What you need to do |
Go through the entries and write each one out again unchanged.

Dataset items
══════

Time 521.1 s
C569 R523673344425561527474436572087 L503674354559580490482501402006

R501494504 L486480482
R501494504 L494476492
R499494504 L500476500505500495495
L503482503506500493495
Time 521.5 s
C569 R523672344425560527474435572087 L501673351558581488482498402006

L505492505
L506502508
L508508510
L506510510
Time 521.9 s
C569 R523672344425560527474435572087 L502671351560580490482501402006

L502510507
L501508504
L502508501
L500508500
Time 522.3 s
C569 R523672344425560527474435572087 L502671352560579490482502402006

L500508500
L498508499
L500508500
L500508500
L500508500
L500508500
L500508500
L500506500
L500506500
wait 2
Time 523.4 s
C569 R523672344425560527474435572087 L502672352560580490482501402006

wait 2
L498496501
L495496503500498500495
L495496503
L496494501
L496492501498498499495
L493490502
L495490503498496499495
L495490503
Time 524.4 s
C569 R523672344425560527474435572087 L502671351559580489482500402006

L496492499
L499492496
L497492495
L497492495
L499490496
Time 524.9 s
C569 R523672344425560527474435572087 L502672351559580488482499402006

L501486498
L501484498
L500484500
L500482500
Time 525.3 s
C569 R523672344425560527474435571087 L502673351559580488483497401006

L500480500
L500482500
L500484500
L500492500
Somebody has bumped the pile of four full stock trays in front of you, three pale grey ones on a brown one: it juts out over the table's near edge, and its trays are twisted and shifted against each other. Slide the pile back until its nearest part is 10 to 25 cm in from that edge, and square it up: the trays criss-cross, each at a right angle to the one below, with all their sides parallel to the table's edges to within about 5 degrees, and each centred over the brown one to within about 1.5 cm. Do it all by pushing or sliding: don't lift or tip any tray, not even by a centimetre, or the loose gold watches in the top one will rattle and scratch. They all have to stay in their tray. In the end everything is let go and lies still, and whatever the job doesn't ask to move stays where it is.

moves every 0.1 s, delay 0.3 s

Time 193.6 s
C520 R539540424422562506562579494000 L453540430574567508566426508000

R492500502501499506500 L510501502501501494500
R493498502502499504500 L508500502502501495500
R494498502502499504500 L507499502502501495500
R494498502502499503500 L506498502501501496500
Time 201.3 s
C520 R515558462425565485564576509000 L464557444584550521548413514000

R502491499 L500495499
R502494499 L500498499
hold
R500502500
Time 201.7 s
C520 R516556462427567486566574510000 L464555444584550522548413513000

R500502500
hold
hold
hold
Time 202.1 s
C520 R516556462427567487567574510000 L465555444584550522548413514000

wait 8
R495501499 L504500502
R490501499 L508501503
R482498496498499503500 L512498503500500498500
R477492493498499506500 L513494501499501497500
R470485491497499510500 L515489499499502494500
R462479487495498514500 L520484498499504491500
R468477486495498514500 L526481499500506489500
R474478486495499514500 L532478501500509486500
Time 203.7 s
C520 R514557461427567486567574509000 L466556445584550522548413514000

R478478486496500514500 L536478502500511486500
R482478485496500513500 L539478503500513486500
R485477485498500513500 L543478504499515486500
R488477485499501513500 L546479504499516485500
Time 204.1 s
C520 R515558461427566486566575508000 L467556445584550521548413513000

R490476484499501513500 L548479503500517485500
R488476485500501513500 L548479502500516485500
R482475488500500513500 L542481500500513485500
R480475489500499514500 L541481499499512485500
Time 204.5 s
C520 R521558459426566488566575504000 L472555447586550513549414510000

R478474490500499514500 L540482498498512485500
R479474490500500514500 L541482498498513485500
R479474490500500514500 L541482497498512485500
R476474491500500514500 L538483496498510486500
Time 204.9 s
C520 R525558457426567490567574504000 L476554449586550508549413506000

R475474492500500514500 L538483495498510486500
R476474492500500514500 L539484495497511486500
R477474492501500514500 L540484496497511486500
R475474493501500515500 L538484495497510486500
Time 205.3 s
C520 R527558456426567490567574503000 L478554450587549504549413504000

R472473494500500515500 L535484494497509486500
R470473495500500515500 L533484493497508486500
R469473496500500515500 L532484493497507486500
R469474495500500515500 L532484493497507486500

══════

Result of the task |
Time 521.1 s
C569 R523673344425561527474436572087 L503674354559580490482501402006

R501494504 L486480482
R501494504 L494476492
R499494504 L500476500505500495495
L503482503506500493495
Time 521.5 s
C569 R523672344425560527474435572087 L501673351558581488482498402006

L505492505
L506502508
L508508510
L506510510
Time 521.9 s
C569 R523672344425560527474435572087 L502671351560580490482501402006

L502510507
L501508504
L502508501
L500508500
Time 522.3 s
C569 R523672344425560527474435572087 L502671352560579490482502402006

L500508500
L498508499
L500508500
L500508500
L500508500
L500508500
L500508500
L500506500
L500506500
wait 2
Time 523.4 s
C569 R523672344425560527474435572087 L502672352560580490482501402006

wait 2
L498496501
L495496503500498500495
L495496503
L496494501
L496492501498498499495
L493490502
L495490503498496499495
L495490503
Time 524.4 s
C569 R523672344425560527474435572087 L502671351559580489482500402006

L496492499
L499492496
L497492495
L497492495
L499490496
Time 524.9 s
C569 R523672344425560527474435572087 L502672351559580488482499402006

L501486498
L501484498
L500484500
L500482500
Time 525.3 s
C569 R523672344425560527474435571087 L502673351559580488483497401006

L500480500
L500482500
L500484500
L500492500
Somebody has bumped the pile of four full stock trays in front of you, three pale grey ones on a brown one: it juts out over the table's near edge, and its trays are twisted and shifted against each other. Slide the pile back until its nearest part is 10 to 25 cm in from that edge, and square it up: the trays criss-cross, each at a right angle to the one below, with all their sides parallel to the table's edges to within about 5 degrees, and each centred over the brown one to within about 1.5 cm. Do it all by pushing or sliding: don't lift or tip any tray, not even by a centimetre, or the loose gold watches in the top one will rattle and scratch. They all have to stay in their tray. In the end everything is let go and lies still, and whatever the job doesn't ask to move stays where it is.

moves every 0.1 s, delay 0.3 s

Time 193.6 s
C520 R539540424422562506562579494000 L453540430574567508566426508000

R492500502501499506500 L510501502501501494500
R493498502502499504500 L508500502502501495500
R494498502502499504500 L507499502502501495500
R494498502502499503500 L506498502501501496500
Time 201.3 s
C520 R515558462425565485564576509000 L464557444584550521548413514000

R502491499 L500495499
R502494499 L500498499
hold
R500502500
Time 201.7 s
C520 R516556462427567486566574510000 L464555444584550522548413513000

R500502500
hold
hold
hold
Time 202.1 s
C520 R516556462427567487567574510000 L465555444584550522548413514000

wait 8
R495501499 L504500502
R490501499 L508501503
R482498496498499503500 L512498503500500498500
R477492493498499506500 L513494501499501497500
R470485491497499510500 L515489499499502494500
R462479487495498514500 L520484498499504491500
R468477486495498514500 L526481499500506489500
R474478486495499514500 L532478501500509486500
Time 203.7 s
C520 R514557461427567486567574509000 L466556445584550522548413514000

R478478486496500514500 L536478502500511486500
R482478485496500513500 L539478503500513486500
R485477485498500513500 L543478504499515486500
R488477485499501513500 L546479504499516485500
Time 204.1 s
C520 R515558461427566486566575508000 L467556445584550521548413513000

R490476484499501513500 L548479503500517485500
R488476485500501513500 L548479502500516485500
R482475488500500513500 L542481500500513485500
R480475489500499514500 L541481499499512485500
Time 204.5 s
C520 R521558459426566488566575504000 L472555447586550513549414510000

R478474490500499514500 L540482498498512485500
R479474490500500514500 L541482498498513485500
R479474490500500514500 L541482497498512485500
R476474491500500514500 L538483496498510486500
Time 204.9 s
C520 R525558457426567490567574504000 L476554449586550508549413506000

R475474492500500514500 L538483495498510486500
R476474492500500514500 L539484495497511486500
R477474492501500514500 L540484496497511486500
R475474493501500515500 L538484495497510486500
Time 205.3 s
C520 R527558456426567490567574503000 L478554450587549504549413504000

R472473494500500515500 L535484494497509486500
R470473495500500515500 L533484493497508486500
R469473496500500515500 L532484493497507486500
R469474495500500515500 L532484493497507486500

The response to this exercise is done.